Pausanias' Description of Greece
Title | Pausanias' Description of Greece PDF eBook |
Author | Pausanias |
Publisher | |
Pages | 454 |
Release | 1886 |
Genre | Greece |
ISBN |
indo-european folk-tales and greek legends
Title | indo-european folk-tales and greek legends PDF eBook |
Author | |
Publisher | CUP Archive |
Pages | 176 |
Release | |
Genre | |
ISBN |
Indo-European Perspectives
Title | Indo-European Perspectives PDF eBook |
Author | J. H. W. Penney |
Publisher | Oxford University Press, USA |
Pages | 619 |
Release | 2004-10-14 |
Genre | Foreign Language Study |
ISBN | 0199258929 |
This book brings together new and original work by forty two of the world's leading scholars of Indo-European comparative philology and linguistics from around the world. It shows the breadth and the continuing liveliness of enquiry in an area which over the last century and a half has opened many unique windows on the civilizations of the ancient world. The volume is a tribute to Anna Morpurgo Davies to mark her retirement as the Diebold Professor of Comparative Philology at the University of Oxford.

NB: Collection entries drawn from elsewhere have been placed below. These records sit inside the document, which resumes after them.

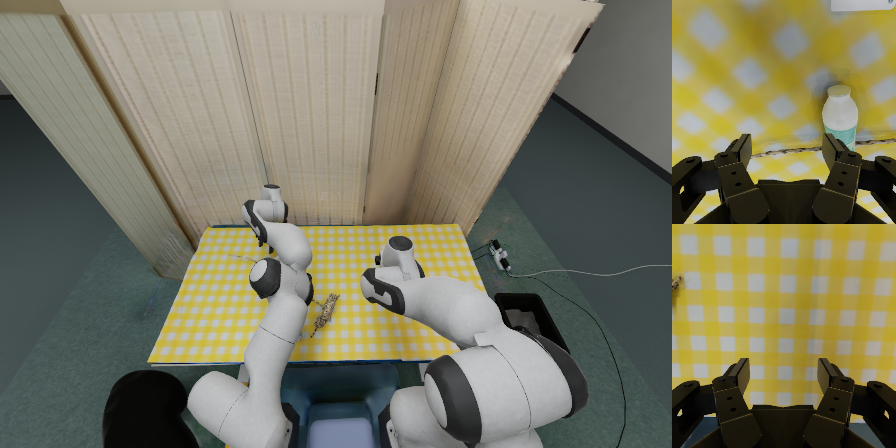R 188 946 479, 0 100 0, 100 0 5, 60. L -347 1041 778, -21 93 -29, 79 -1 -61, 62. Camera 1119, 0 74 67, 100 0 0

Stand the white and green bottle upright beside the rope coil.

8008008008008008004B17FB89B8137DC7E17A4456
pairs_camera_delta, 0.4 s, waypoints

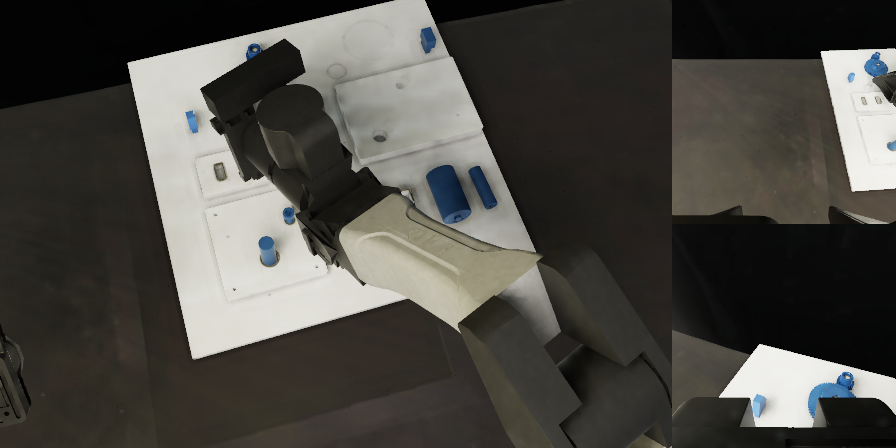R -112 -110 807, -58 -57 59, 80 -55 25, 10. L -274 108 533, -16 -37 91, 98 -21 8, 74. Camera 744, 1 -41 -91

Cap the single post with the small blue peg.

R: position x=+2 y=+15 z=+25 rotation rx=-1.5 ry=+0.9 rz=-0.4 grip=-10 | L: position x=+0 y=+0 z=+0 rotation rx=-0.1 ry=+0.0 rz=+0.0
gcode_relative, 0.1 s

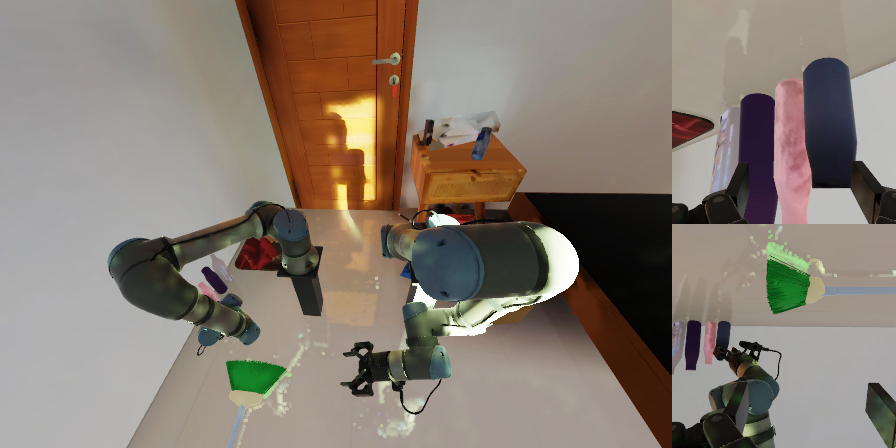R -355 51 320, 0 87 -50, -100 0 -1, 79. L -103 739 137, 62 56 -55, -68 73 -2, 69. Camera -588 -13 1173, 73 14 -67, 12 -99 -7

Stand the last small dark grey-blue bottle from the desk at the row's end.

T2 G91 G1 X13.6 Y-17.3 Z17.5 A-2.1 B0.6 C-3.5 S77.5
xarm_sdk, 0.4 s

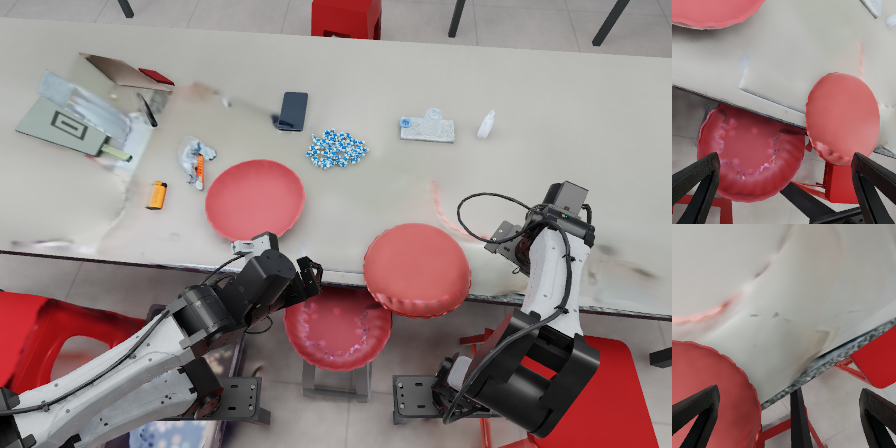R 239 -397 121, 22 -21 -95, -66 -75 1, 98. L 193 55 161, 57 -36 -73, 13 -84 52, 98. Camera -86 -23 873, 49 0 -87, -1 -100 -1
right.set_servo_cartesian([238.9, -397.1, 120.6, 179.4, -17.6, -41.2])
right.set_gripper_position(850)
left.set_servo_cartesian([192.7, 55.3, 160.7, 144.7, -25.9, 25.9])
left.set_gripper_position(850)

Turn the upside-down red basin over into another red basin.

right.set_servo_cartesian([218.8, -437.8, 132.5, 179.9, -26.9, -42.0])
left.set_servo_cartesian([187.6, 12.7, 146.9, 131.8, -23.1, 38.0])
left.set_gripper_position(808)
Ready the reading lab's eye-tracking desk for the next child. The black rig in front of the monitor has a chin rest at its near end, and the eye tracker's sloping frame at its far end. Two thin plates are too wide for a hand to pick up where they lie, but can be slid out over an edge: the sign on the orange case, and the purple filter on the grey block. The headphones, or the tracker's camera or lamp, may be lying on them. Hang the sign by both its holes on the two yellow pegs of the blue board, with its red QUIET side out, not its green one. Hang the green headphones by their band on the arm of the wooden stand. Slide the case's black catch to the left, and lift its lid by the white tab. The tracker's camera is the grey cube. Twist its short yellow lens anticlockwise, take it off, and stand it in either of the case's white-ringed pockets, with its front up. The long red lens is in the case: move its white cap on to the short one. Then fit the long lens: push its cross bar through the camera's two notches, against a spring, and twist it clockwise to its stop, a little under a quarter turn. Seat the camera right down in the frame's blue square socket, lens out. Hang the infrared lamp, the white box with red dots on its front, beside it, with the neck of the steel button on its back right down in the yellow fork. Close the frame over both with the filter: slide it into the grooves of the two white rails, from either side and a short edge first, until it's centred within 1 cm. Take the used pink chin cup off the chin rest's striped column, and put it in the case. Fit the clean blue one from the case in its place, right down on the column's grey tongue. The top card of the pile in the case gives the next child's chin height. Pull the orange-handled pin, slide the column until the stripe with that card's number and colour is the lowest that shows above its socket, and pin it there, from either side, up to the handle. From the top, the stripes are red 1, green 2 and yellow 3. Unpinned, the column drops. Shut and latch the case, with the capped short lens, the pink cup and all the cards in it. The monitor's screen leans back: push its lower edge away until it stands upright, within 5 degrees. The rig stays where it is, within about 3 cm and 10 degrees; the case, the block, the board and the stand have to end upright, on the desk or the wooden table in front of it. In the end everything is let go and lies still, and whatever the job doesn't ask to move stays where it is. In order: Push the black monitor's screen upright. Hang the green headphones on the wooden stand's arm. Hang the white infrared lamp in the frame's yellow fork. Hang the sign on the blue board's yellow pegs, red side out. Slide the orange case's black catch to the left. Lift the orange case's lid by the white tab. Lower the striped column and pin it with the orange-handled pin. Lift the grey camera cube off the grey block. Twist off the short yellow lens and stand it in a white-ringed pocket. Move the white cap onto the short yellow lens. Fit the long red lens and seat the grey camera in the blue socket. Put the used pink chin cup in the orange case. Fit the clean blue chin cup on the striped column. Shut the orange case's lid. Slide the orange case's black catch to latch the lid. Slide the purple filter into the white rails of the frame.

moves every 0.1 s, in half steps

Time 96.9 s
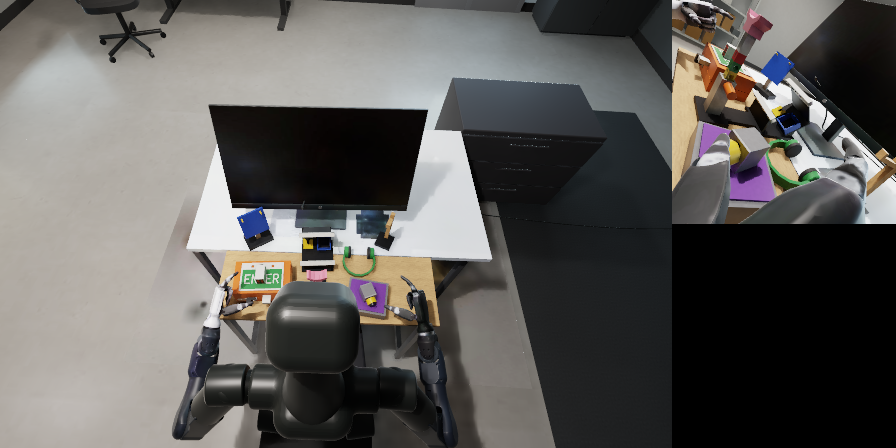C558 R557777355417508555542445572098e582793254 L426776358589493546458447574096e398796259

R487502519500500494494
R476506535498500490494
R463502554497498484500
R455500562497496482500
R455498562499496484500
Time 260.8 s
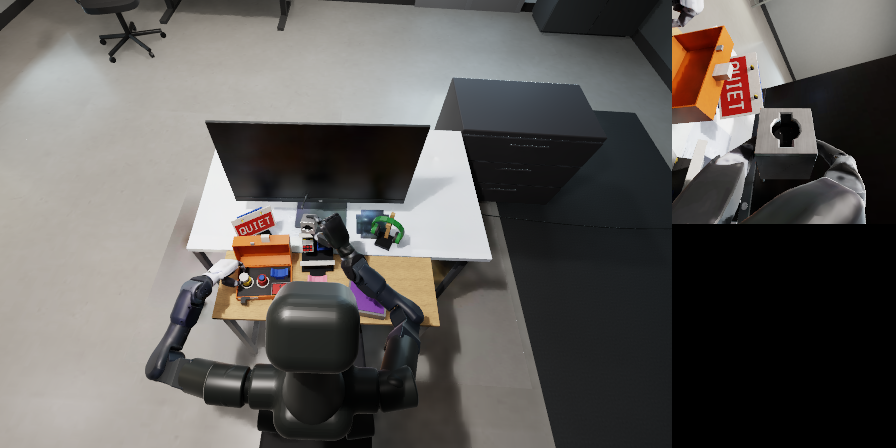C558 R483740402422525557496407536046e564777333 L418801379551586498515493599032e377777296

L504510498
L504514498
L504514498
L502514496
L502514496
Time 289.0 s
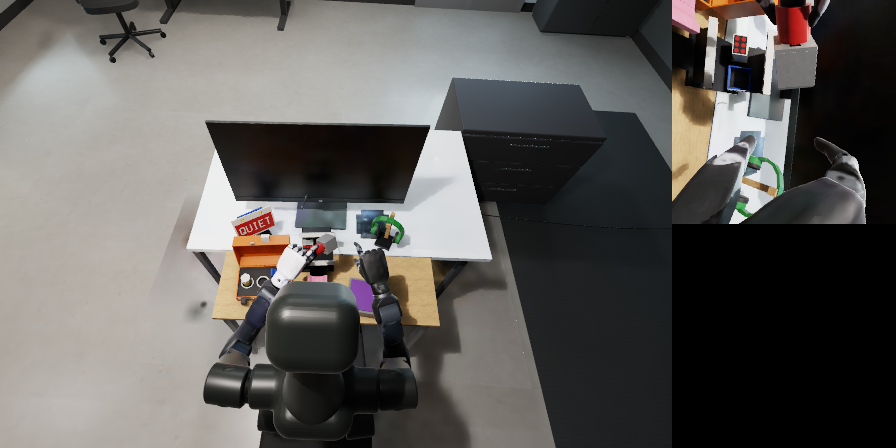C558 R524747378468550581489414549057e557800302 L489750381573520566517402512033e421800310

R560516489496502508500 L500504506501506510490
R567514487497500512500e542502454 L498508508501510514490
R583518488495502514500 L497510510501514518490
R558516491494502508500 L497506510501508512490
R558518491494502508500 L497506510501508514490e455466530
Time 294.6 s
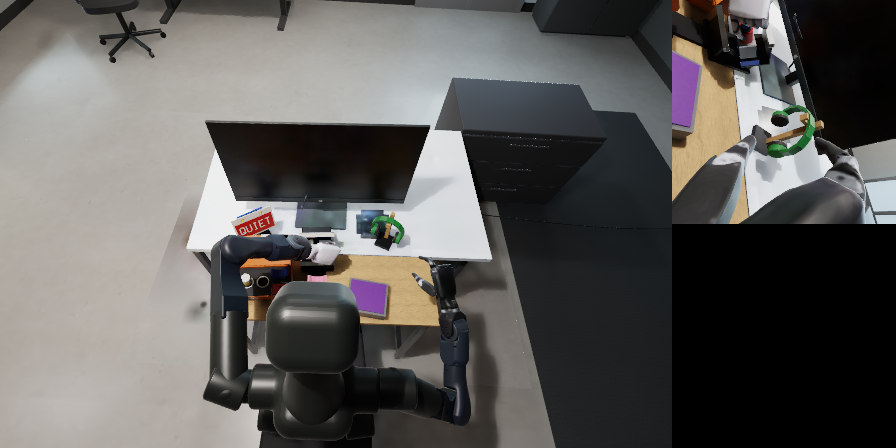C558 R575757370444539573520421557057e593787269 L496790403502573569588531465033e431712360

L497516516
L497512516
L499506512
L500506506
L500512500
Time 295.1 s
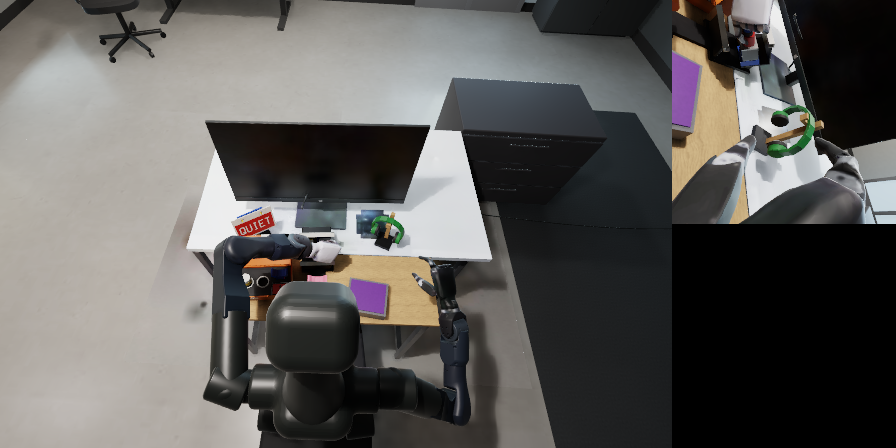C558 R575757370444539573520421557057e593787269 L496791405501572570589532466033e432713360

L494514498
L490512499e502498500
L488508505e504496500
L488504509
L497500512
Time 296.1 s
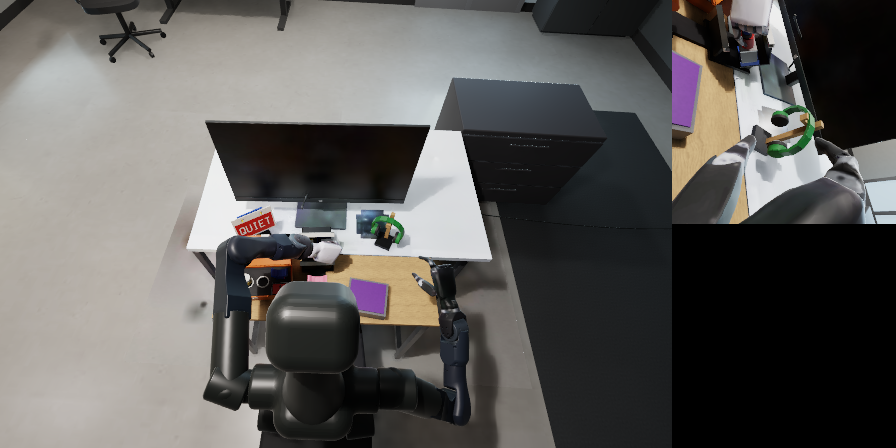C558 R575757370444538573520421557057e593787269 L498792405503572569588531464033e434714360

The book's six parts are concerned with the early history of Indo-European (Part I); language use, variation, and change in ancient Greece and Anatolia (Parts II and III); the Indo-European languages of Western Europe, including Latin, Welsh, and Anglo-Saxon (Part IV); the ancient Indo-Iranian and Tocharian languages (Part V); and the history of Indo-European linguistics (Part VI). Indo-European Perspectives will interest scholars and students of Indo-European philology, historical linguistics, classics, and the history of the ancient world.